The Stono Rebellion

Early on the morning of Sunday, September 9, 1739, twenty black Carolinians met near the Stono River, approximately twenty miles southwest of Charleston. At Stono’s bridge, they took guns and powder from Hutcheson’s store and killed the two storekeepers they found there. “With cries of ‘Liberty’ and beating of drums,” historian Peter H. Wood writes in the Encyclopedia of African-American Culture and History, “the rebels raised a standard and headed south toward Spanish St. Augustine…Along the road they gathered black recruits, burned houses, and killed white opponents, sparing one innkeeper who was ‘kind to his slaves’.”

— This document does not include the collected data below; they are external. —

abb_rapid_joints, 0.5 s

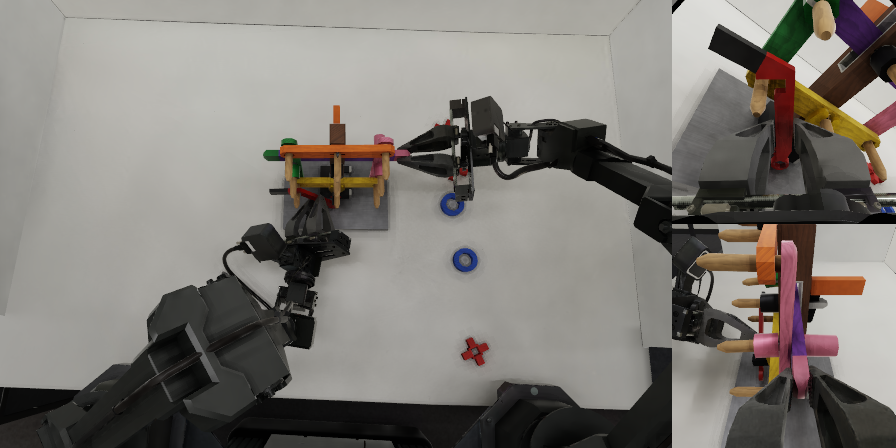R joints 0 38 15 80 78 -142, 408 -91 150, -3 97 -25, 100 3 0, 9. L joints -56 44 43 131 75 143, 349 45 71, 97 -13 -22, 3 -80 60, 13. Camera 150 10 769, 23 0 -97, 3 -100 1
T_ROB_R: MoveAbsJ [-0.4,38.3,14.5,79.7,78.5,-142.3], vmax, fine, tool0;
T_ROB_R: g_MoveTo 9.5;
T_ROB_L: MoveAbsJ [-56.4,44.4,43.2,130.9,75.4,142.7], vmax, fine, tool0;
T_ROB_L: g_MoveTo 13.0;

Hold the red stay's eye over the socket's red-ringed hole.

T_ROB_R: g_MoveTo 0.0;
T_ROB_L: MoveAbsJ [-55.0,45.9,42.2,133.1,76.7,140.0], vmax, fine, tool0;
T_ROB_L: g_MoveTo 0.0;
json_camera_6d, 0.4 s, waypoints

Detail showing Stono River. A compleat description of the province of Carolina in 3 parts. London: Edw. Crisp, [1711?]. General Maps. Geography & Maps Division

Thus commenced the Stono Rebellion, the largest uprising of enslaved people in the British mainland colonies prior to the American Revolution. Late that afternoon, planters riding on horseback caught up with the band of sixty to one hundred insurgents. More than twenty white Carolinians and nearly twice as many black Carolinians were killed before the rebellion was suppressed. As a consequence of the uprising, white lawmakers imposed a moratorium on slave imports and enacted a harsher slave code.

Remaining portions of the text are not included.